Step 2: Conversion from .fast to .root

This conversion is handled by the npconversion utility from nptool v4 using the faster nptool plugin for readout of the .fast file and the root nptool plugin for writeout of the .root file. The command is the following:

npconversion --detector <detector.yaml> --input faster,<pid file>,<.fast file> --output root,<TreeName>,<.root file>

Here the arguments are:

  • –detector <detector.yaml> : this file describe the detector configuration of the experiment. It will be used to load the plugin associated with each detector used. In our case the presence of the nebula-plus block will trigger the load of the plugin and subsequent call to the necessary method by the framework
  • –intput faster,<pid file>,<.fast file> : the faster token will trig the load of the faster plugin and its configuration. The <pid file> is a produce by the faster DAQ and is used to associate a name to the channel ID. Based on this name the correct detector class will be called during convertion.
  • –output root,<tree name>,<.root file> : the root token will trig the load of the root plugin and its configuration. The <tree name> will be used to name the tree inside the output root file.

The output root file contains a tree with a Data class per detector. Such class are designed to hold uncalibrated data inside std::vector. At this stage no analysis is performed.

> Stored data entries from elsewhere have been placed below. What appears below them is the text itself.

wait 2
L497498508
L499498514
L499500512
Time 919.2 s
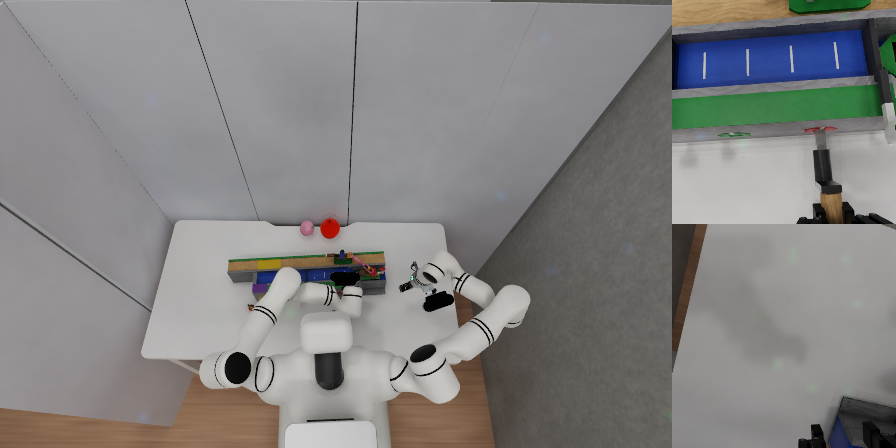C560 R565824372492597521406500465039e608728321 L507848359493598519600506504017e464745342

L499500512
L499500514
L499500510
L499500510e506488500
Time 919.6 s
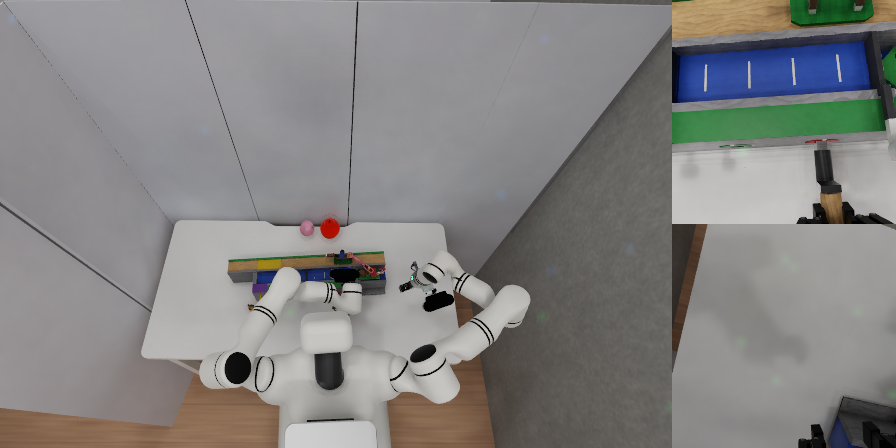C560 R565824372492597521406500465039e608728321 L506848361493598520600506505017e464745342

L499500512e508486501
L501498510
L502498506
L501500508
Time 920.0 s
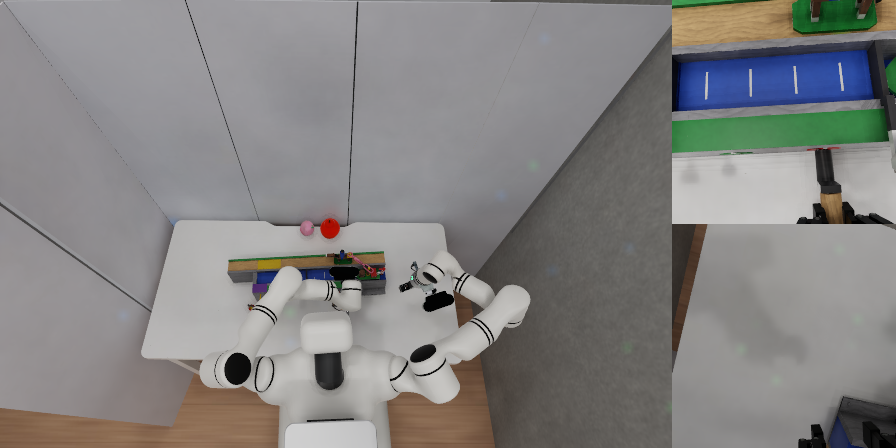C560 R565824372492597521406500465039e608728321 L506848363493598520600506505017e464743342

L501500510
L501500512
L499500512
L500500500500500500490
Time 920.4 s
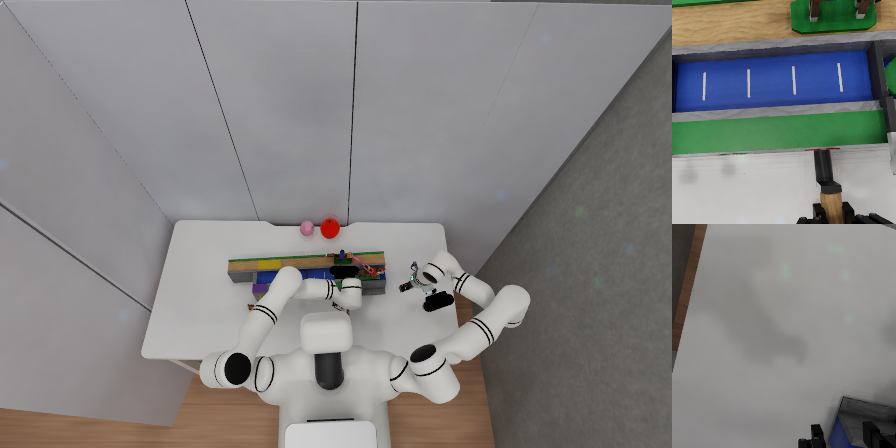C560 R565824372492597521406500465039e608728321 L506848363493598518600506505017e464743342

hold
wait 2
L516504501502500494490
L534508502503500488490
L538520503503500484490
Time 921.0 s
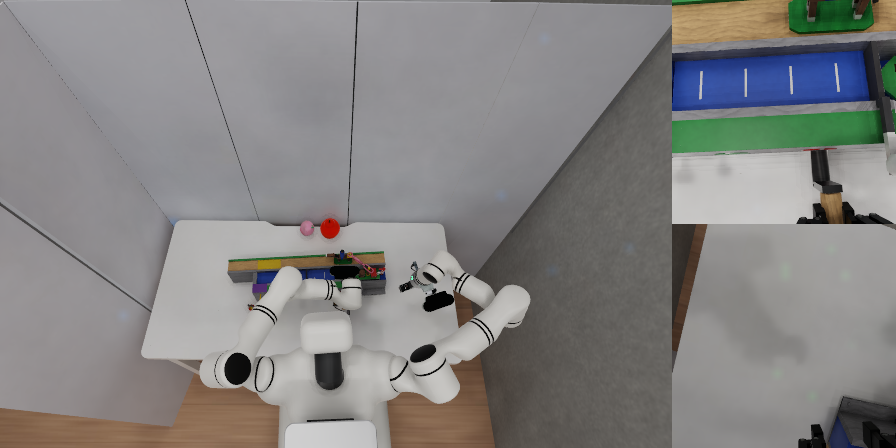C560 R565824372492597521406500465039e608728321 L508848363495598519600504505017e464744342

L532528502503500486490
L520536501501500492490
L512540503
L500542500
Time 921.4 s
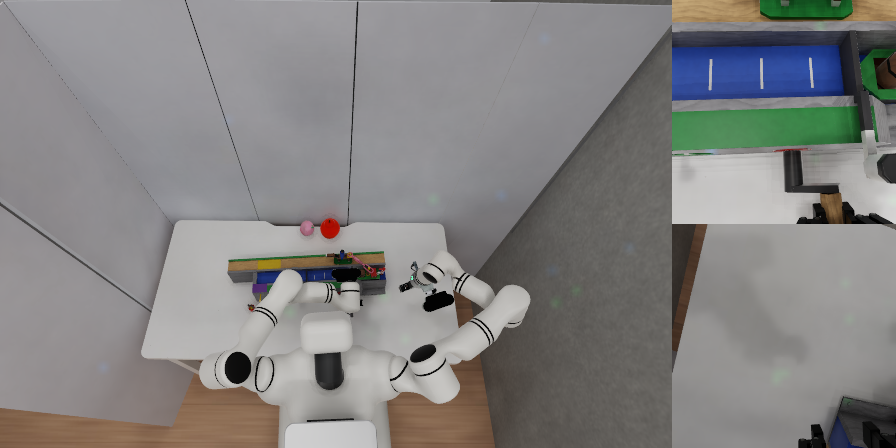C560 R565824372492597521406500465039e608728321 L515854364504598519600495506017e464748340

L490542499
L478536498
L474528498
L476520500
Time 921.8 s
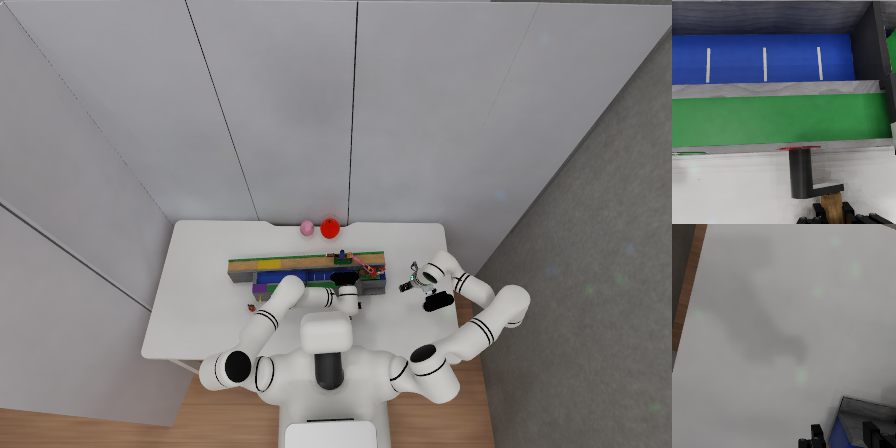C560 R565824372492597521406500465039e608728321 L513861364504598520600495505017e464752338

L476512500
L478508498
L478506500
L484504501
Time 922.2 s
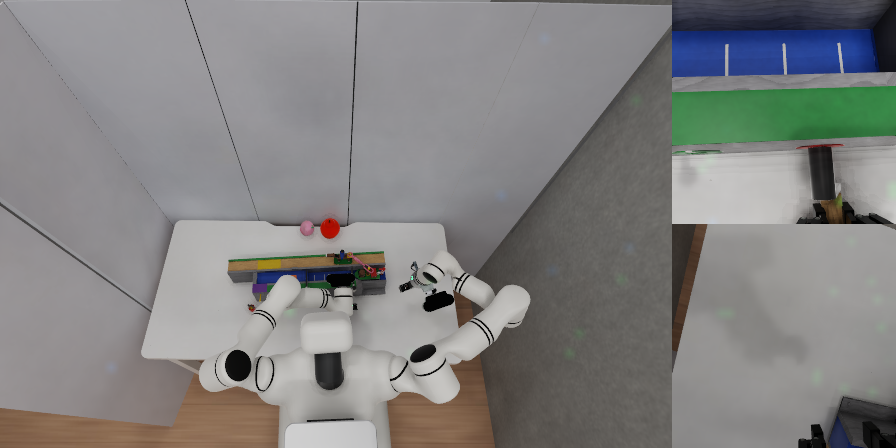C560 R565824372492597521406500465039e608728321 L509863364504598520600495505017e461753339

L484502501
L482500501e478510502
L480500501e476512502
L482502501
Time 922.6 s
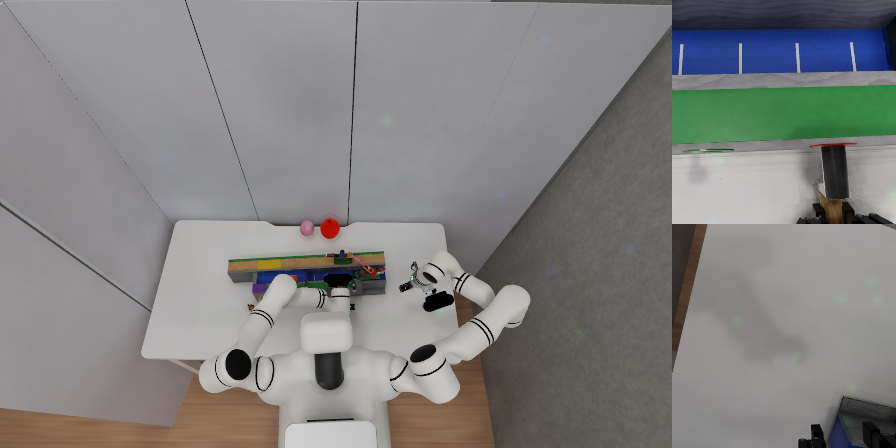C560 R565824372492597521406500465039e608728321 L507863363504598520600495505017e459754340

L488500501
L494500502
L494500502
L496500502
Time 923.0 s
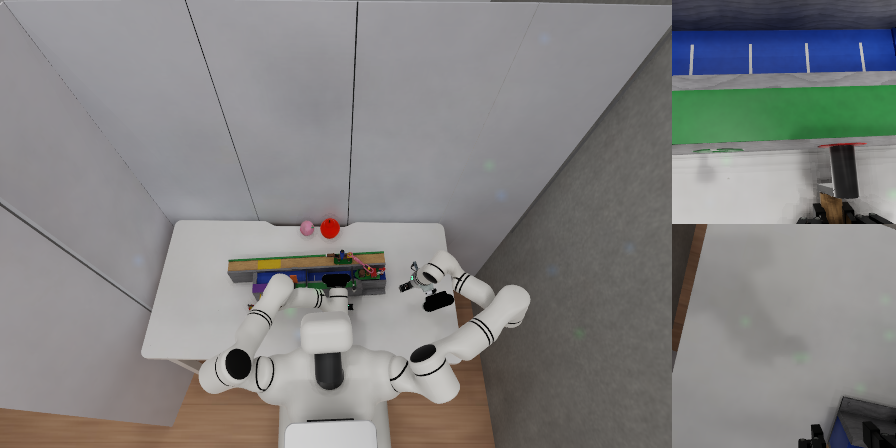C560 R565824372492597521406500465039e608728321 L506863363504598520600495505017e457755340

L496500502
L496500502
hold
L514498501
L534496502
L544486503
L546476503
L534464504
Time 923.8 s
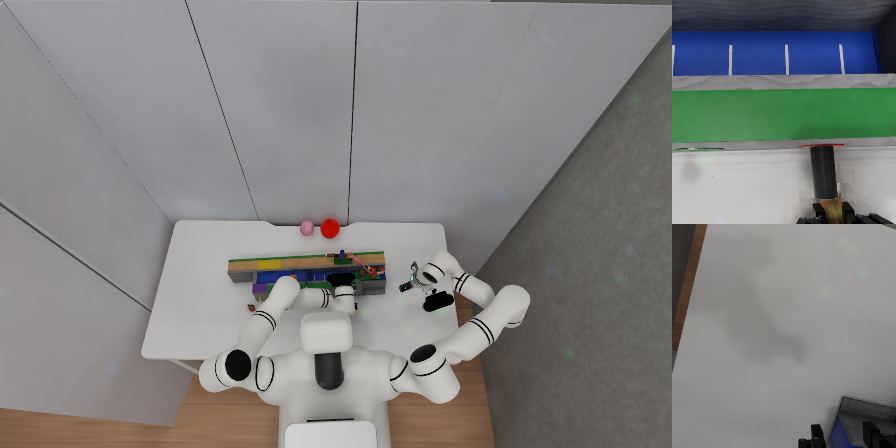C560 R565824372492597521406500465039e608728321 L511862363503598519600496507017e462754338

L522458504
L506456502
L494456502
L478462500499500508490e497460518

Step 3: Tree Trimming (Merge)

To perform the merge we want to produce an nptool root file that is entry match with the anaroot root file. Since an entry is produce in the nebula plus root file for every received trigger from SAMURAI DAQ, the tree should be already entry match.

However the faster trigger merger has a limitation of 127 channel within a single event. Some events have more than 127 channel (about 1 every 30 Millions during cosmic run). The issue cause faster trigger merger to put the 127 first QDC hit of the event in a special group (group 0), and leave alone the hit in the trigger channel (channel 189). During the merge the group 0 events are kept in the output tree but they do not match any entry in the anaroot file, as they contain no trigger TS. The corresponding trigger is left alone in a separate entry that match the anaroot one.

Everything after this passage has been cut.